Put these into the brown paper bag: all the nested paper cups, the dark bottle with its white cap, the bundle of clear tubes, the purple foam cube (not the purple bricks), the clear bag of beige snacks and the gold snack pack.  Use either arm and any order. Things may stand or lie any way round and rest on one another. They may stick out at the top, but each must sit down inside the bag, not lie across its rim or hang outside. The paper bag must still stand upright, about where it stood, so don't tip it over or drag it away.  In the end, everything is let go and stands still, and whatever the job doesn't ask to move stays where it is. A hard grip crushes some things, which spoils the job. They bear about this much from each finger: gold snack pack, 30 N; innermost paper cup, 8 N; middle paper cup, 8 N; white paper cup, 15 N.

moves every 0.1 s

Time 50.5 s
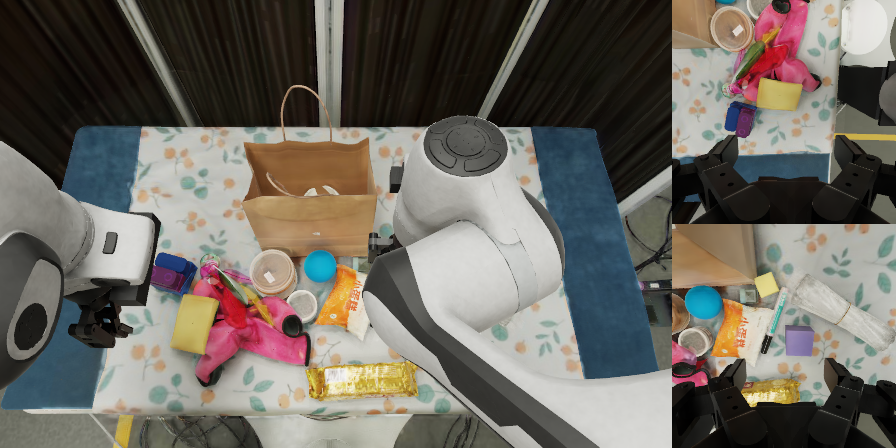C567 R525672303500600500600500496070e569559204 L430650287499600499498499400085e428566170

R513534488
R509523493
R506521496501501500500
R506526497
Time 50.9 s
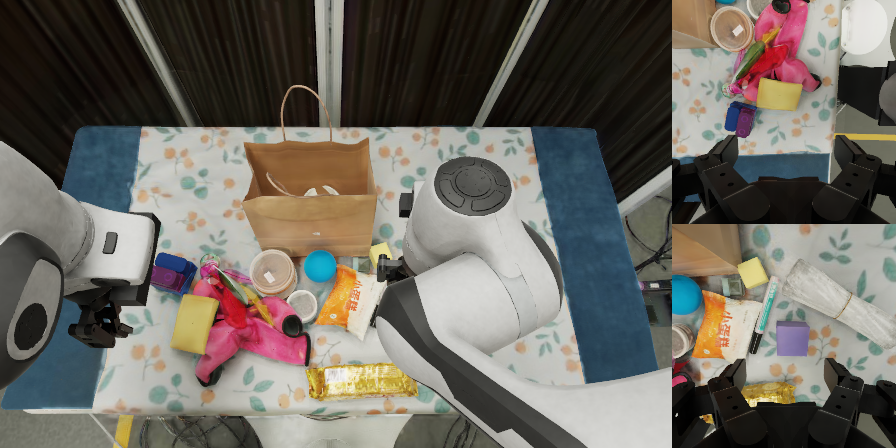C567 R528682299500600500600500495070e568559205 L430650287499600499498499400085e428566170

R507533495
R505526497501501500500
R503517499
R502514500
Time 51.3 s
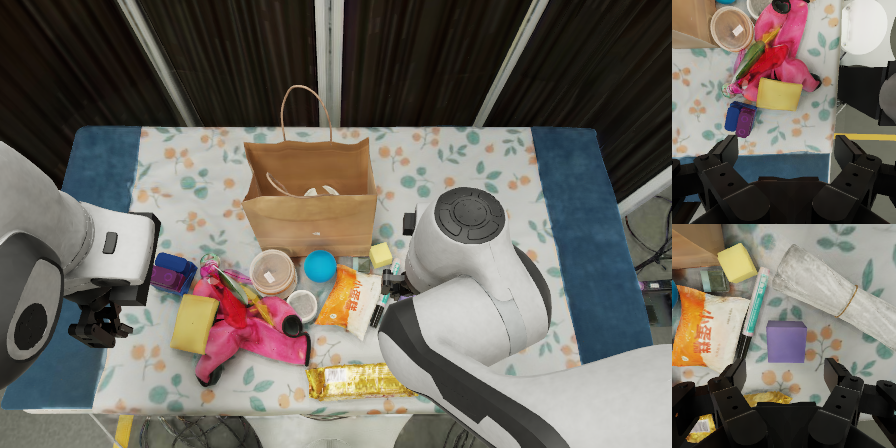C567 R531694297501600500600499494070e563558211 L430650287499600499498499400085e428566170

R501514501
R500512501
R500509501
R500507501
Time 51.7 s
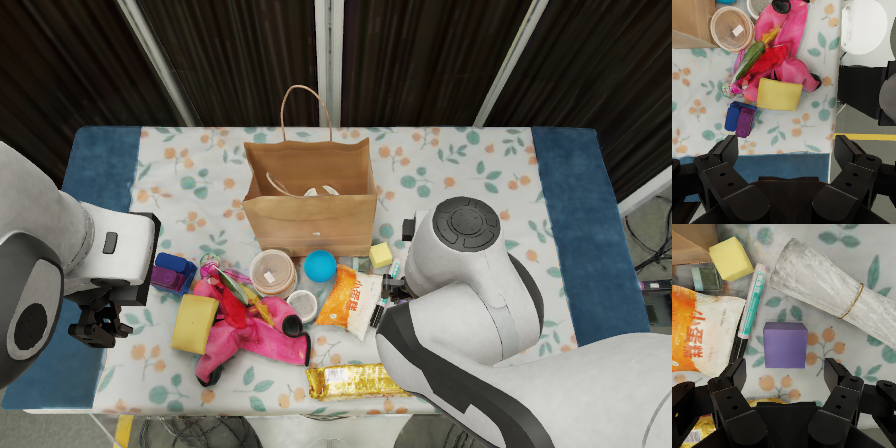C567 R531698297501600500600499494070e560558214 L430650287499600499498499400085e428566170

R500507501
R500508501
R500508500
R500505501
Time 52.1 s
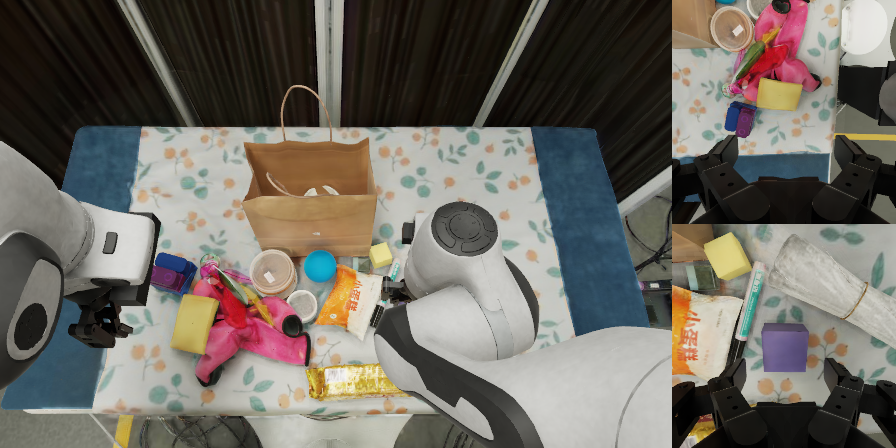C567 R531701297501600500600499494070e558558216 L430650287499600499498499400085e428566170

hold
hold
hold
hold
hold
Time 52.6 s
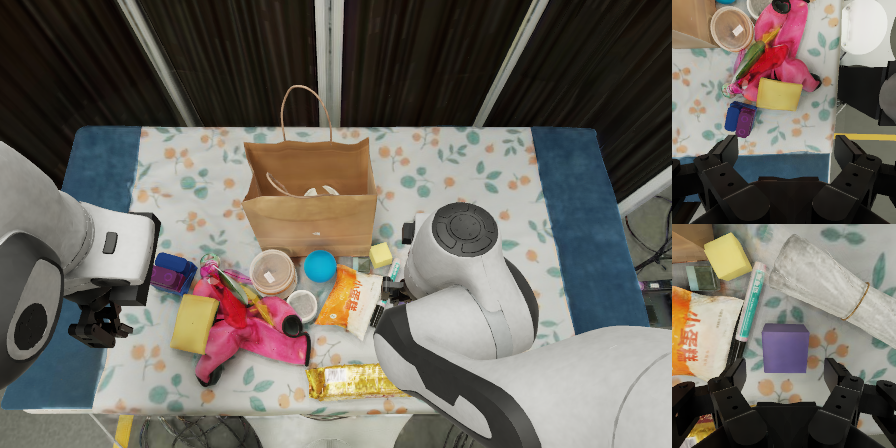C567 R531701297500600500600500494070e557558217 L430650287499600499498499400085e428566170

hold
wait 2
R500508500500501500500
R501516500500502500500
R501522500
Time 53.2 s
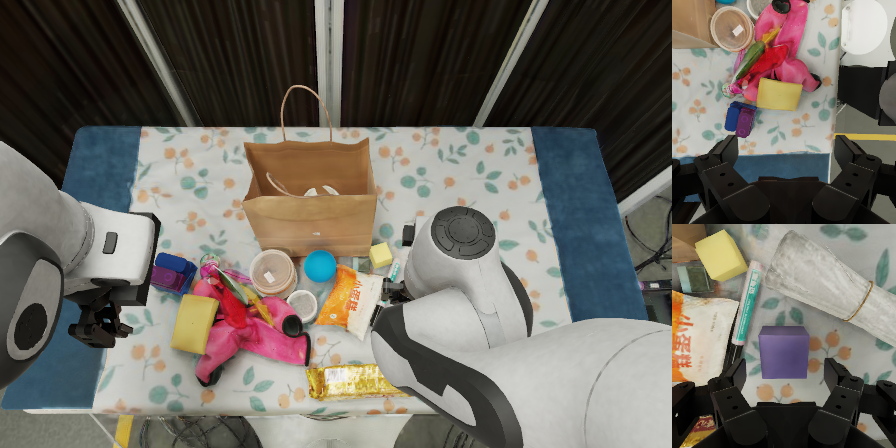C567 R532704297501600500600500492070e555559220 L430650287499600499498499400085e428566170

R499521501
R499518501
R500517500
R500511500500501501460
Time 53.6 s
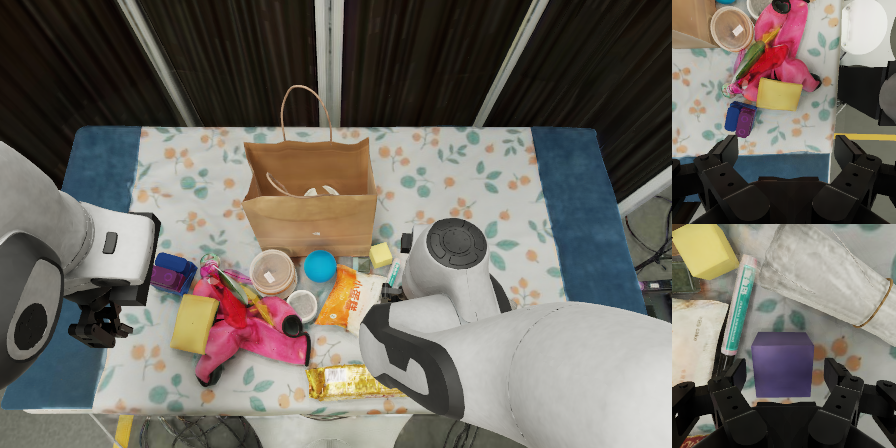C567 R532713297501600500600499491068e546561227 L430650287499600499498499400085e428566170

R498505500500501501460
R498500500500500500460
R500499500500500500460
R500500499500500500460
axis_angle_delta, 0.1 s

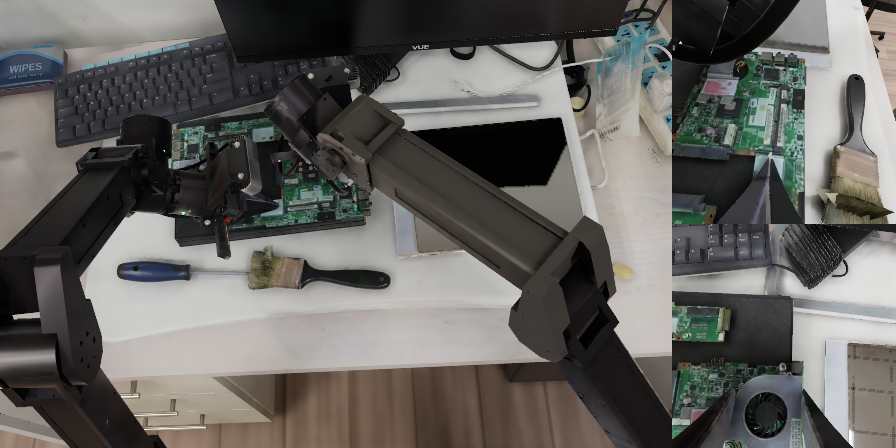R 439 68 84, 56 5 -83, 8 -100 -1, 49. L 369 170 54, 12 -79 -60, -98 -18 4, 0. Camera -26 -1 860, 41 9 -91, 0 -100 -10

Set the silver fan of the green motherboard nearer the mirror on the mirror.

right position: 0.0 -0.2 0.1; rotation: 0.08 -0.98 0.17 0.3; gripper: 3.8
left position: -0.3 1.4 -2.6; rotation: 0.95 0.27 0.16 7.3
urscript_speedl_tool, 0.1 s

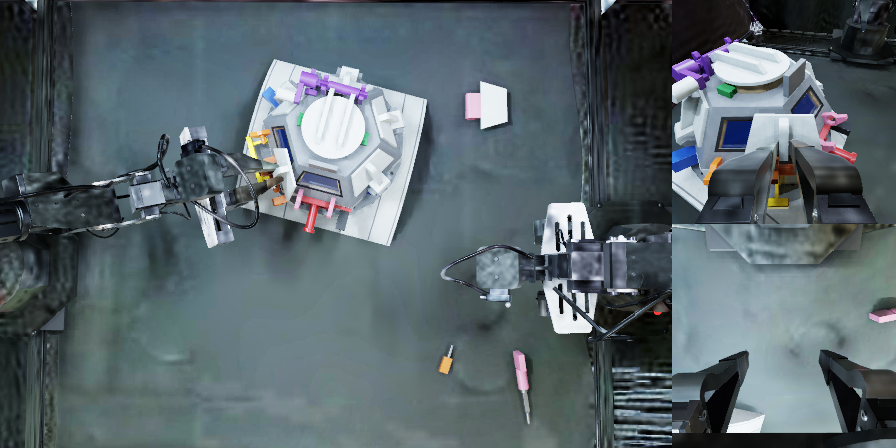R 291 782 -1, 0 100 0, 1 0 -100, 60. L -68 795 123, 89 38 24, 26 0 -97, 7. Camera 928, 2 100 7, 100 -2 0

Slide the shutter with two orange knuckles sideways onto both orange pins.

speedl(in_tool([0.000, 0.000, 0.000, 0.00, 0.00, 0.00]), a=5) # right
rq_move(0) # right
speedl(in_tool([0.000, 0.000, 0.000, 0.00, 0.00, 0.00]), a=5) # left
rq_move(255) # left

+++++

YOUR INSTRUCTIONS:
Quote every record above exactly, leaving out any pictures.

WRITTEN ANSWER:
Put these into the brown paper bag: all the nested paper cups, the dark bottle with its white cap, the bundle of clear tubes, the purple foam cube (not the purple bricks), the clear bag of beige snacks and the gold snack pack.  Use either arm and any order. Things may stand or lie any way round and rest on one another. They may stick out at the top, but each must sit down inside the bag, not lie across its rim or hang outside. The paper bag must still stand upright, about where it stood, so don't tip it over or drag it away.  In the end, everything is let go and stands still, and whatever the job doesn't ask to move stays where it is. A hard grip crushes some things, which spoils the job. They bear about this much from each finger: gold snack pack, 30 N; innermost paper cup, 8 N; middle paper cup, 8 N; white paper cup, 15 N.

moves every 0.1 s

Time 50.5 s
C567 R525672303500600500600500496070e569559204 L430650287499600499498499400085e428566170

R513534488
R509523493
R506521496501501500500
R506526497
Time 50.9 s
C567 R528682299500600500600500495070e568559205 L430650287499600499498499400085e428566170

R507533495
R505526497501501500500
R503517499
R502514500
Time 51.3 s
C567 R531694297501600500600499494070e563558211 L430650287499600499498499400085e428566170

R501514501
R500512501
R500509501
R500507501
Time 51.7 s
C567 R531698297501600500600499494070e560558214 L430650287499600499498499400085e428566170

R500507501
R500508501
R500508500
R500505501
Time 52.1 s
C567 R531701297501600500600499494070e558558216 L430650287499600499498499400085e428566170

hold
hold
hold
hold
hold
Time 52.6 s
C567 R531701297500600500600500494070e557558217 L430650287499600499498499400085e428566170

hold
wait 2
R500508500500501500500
R501516500500502500500
R501522500
Time 53.2 s
C567 R532704297501600500600500492070e555559220 L430650287499600499498499400085e428566170

R499521501
R499518501
R500517500
R500511500500501501460
Time 53.6 s
C567 R532713297501600500600499491068e546561227 L430650287499600499498499400085e428566170

R498505500500501501460
R498500500500500500460
R500499500500500500460
R500500499500500500460
axis_angle_delta, 0.1 s

R 439 68 84, 56 5 -83, 8 -100 -1, 49. L 369 170 54, 12 -79 -60, -98 -18 4, 0. Camera -26 -1 860, 41 9 -91, 0 -100 -10

Set the silver fan of the green motherboard nearer the mirror on the mirror.

right position: 0.0 -0.2 0.1; rotation: 0.08 -0.98 0.17 0.3; gripper: 3.8
left position: -0.3 1.4 -2.6; rotation: 0.95 0.27 0.16 7.3
urscript_speedl_tool, 0.1 s

R 291 782 -1, 0 100 0, 1 0 -100, 60. L -68 795 123, 89 38 24, 26 0 -97, 7. Camera 928, 2 100 7, 100 -2 0

Slide the shutter with two orange knuckles sideways onto both orange pins.

speedl(in_tool([0.000, 0.000, 0.000, 0.00, 0.00, 0.00]), a=5) # right
rq_move(0) # right
speedl(in_tool([0.000, 0.000, 0.000, 0.00, 0.00, 0.00]), a=5) # left
rq_move(255) # left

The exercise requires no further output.